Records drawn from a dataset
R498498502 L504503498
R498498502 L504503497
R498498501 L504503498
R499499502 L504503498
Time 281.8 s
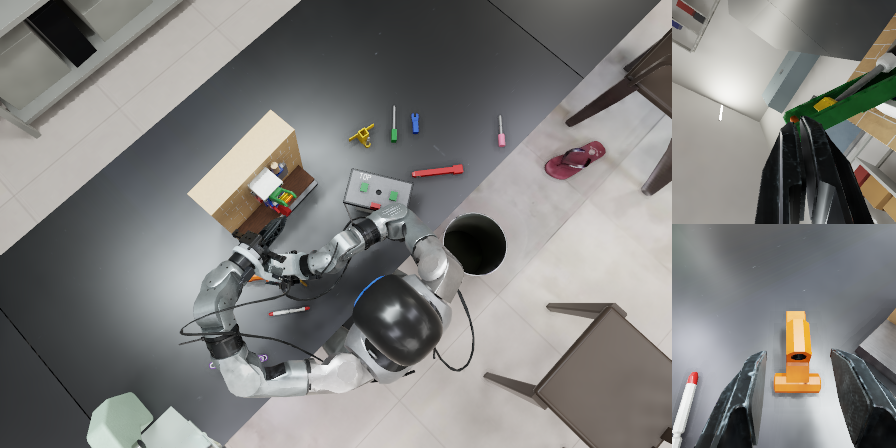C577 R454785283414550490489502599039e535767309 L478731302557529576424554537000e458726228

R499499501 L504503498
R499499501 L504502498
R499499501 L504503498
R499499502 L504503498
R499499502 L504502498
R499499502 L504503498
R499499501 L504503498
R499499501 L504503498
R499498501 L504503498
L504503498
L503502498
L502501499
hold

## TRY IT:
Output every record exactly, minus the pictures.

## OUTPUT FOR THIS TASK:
R498498502 L504503498
R498498502 L504503497
R498498501 L504503498
R499499502 L504503498
Time 281.8 s
C577 R454785283414550490489502599039e535767309 L478731302557529576424554537000e458726228

R499499501 L504503498
R499499501 L504502498
R499499501 L504503498
R499499502 L504503498
R499499502 L504502498
R499499502 L504503498
R499499501 L504503498
R499499501 L504503498
R499498501 L504503498
L504503498
L503502498
L502501499
hold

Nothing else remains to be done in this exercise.